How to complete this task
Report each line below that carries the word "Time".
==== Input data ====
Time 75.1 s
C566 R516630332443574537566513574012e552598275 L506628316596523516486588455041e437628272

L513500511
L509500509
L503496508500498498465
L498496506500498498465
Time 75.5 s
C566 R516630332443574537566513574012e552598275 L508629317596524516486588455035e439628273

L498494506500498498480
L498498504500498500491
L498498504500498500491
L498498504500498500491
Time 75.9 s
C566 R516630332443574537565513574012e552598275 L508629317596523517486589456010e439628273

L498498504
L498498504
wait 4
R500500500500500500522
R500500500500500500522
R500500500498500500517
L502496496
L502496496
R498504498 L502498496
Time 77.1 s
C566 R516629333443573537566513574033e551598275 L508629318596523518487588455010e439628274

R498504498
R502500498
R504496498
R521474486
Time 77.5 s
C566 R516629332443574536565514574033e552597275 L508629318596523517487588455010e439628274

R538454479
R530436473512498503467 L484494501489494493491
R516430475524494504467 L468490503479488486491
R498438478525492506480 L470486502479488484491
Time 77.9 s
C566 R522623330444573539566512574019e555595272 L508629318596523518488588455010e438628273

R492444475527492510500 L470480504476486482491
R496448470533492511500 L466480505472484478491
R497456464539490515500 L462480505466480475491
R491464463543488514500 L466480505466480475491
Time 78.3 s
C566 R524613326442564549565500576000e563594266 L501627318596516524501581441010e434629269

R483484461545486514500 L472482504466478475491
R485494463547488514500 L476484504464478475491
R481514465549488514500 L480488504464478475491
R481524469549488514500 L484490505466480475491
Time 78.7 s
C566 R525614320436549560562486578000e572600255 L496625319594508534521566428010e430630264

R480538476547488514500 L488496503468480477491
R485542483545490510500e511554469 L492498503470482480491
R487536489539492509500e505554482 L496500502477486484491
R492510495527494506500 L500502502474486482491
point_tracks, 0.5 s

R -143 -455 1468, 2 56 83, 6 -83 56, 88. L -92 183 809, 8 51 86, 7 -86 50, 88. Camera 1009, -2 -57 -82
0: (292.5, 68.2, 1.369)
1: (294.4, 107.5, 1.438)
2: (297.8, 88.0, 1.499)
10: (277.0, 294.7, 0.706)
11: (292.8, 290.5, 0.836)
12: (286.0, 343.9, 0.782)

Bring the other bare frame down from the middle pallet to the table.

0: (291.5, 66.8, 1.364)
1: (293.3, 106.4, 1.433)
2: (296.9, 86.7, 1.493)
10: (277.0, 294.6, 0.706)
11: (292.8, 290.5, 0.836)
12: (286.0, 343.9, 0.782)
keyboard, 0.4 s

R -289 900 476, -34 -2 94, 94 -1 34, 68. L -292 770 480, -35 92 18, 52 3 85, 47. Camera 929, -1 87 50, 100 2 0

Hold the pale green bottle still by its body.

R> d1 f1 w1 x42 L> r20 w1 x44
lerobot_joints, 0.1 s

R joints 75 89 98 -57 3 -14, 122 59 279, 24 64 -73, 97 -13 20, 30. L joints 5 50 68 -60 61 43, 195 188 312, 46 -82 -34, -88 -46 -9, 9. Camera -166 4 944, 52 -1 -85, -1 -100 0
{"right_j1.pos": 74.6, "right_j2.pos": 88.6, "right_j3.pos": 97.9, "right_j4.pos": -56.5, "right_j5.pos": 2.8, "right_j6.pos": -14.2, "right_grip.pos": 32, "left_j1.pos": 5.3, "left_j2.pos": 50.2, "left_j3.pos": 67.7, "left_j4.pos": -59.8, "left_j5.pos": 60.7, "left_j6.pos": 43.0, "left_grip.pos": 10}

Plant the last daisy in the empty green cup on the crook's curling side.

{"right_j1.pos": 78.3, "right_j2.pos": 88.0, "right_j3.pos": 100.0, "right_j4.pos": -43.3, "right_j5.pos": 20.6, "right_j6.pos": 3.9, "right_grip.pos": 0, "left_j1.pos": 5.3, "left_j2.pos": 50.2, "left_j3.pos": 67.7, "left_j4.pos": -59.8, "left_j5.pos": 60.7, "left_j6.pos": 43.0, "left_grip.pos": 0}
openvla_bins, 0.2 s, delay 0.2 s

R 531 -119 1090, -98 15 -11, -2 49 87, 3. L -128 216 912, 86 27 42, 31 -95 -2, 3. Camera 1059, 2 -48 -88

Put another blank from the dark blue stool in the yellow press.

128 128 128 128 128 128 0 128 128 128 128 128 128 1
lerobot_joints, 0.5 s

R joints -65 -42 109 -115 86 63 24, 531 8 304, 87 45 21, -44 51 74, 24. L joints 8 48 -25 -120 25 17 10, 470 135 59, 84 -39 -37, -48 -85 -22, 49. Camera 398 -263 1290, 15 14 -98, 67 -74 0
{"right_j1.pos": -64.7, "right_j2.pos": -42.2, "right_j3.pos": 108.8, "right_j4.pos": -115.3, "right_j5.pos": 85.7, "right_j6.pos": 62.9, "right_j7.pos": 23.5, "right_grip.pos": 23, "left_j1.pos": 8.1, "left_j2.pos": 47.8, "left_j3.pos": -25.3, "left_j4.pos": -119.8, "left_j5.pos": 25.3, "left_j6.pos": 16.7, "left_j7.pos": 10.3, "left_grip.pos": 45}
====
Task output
Time 75.1 s
Time 75.5 s
Time 75.9 s
Time 77.1 s
Time 77.5 s
Time 77.9 s
Time 78.3 s
Time 78.7 s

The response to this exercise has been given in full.